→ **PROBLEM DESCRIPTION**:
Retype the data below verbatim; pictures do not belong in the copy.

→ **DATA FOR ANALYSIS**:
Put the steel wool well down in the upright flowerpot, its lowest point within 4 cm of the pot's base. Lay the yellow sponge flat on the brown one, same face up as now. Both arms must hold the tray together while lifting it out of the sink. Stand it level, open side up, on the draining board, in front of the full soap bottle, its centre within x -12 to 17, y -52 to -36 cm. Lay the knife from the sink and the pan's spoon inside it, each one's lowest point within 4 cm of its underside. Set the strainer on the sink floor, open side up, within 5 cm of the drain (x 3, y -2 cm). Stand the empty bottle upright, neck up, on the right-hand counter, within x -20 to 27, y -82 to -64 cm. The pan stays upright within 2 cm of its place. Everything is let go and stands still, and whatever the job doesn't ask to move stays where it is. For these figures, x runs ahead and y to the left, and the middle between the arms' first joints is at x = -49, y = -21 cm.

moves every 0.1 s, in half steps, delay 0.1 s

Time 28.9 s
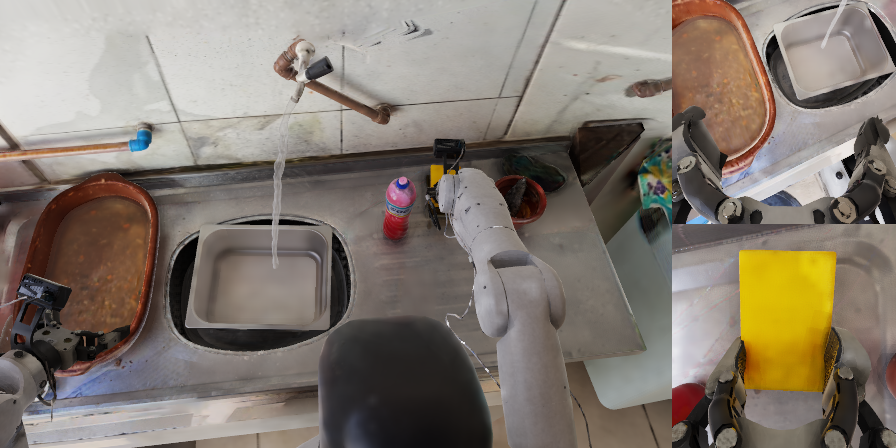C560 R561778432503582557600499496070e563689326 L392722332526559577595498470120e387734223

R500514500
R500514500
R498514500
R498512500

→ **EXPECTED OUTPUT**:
Put the steel wool well down in the upright flowerpot, its lowest point within 4 cm of the pot's base. Lay the yellow sponge flat on the brown one, same face up as now. Both arms must hold the tray together while lifting it out of the sink. Stand it level, open side up, on the draining board, in front of the full soap bottle, its centre within x -12 to 17, y -52 to -36 cm. Lay the knife from the sink and the pan's spoon inside it, each one's lowest point within 4 cm of its underside. Set the strainer on the sink floor, open side up, within 5 cm of the drain (x 3, y -2 cm). Stand the empty bottle upright, neck up, on the right-hand counter, within x -20 to 27, y -82 to -64 cm. The pan stays upright within 2 cm of its place. Everything is let go and stands still, and whatever the job doesn't ask to move stays where it is. For these figures, x runs ahead and y to the left, and the middle between the arms' first joints is at x = -49, y = -21 cm.

moves every 0.1 s, in half steps, delay 0.1 s

Time 28.9 s
C560 R561778432503582557600499496070e563689326 L392722332526559577595498470120e387734223

R500514500
R500514500
R498514500
R498512500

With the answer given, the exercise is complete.